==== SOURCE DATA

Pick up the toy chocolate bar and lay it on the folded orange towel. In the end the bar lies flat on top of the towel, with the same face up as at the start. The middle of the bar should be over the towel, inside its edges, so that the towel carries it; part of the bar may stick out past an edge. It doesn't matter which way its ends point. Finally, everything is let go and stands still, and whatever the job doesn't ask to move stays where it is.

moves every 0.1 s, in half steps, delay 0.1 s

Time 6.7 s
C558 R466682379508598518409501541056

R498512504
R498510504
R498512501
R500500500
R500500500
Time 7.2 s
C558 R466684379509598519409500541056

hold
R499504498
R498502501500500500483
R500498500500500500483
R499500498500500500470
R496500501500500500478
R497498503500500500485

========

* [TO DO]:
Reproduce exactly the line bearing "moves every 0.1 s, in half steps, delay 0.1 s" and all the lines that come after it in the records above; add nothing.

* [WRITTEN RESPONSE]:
moves every 0.1 s, in half steps, delay 0.1 s

Time 6.7 s
C558 R466682379508598518409501541056

R498512504
R498510504
R498512501
R500500500
R500500500
Time 7.2 s
C558 R466684379509598519409500541056

hold
R499504498
R498502501500500500483
R500498500500500500483
R499500498500500500470
R496500501500500500478
R497498503500500500485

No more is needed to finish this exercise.